My favorite poet of that time was Robert Frost. Partly because I liked his messages, and it was clearly presented. The poem I selected was called “Mending Wall” and tells the story of two men who met each spring in a field they shared, each one owning half. Between their sections they had built a rock wall, which required repair each spring because the frost had made some rocks fall on the ground.

As I read today’s gospel “my poem” of choice back then came to mind. Jesus enters the synagogue and meets there a man who is described as having an unclean spirit. He was likely segregated from the regular congregation because the text reads that he asked Jesus why he was associating with him (and implied, “others like him.”)

At that time there were literally hundreds of rules about being pure or unclean.
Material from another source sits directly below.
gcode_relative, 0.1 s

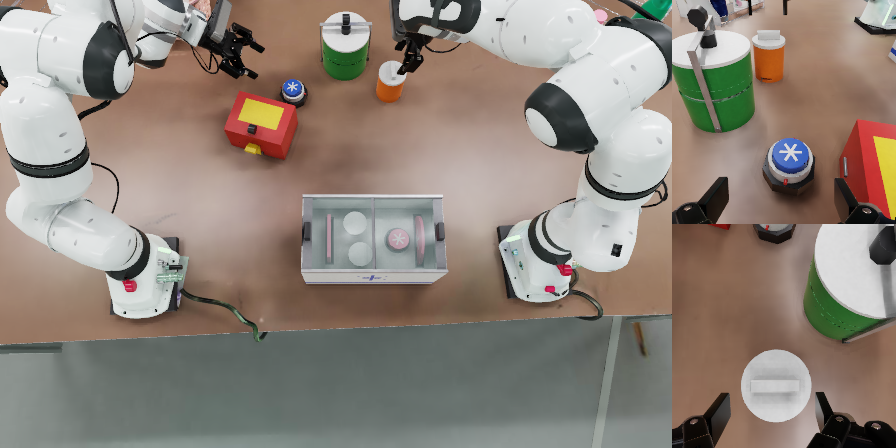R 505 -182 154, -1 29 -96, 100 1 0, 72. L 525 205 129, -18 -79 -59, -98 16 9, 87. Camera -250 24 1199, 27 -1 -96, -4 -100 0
This categorization didn’t have to do with who had recently bathed or not, but rather with certain physical or spiritual aspects of a person. The point being this: there was a division in that gathering between one group and another. To use the imagery of Robert Frost, all walls of division divide the world between those assumed good and those who weren’t.

To be brief, I believe that Jesus came to challenge our judgments about people whom we judge as “different” and therefore of less value. We are painfully aware of the damage caused by racial prejudice or religious bias, or today, political differences. The major wars of the last century were often rooted in hostile judgments about those who were “different.”

Jesus overcame the hostile judgment of the one who possessed “an unclean spirit” by directly connecting with him. He treated him as a good person and that was the real miracle of that day. So, I wonder whether the unclean spirit departed, not because of some magical power of Jesus, but because Jesus befriended the man. He dismissed their differences and restored health to the whole community.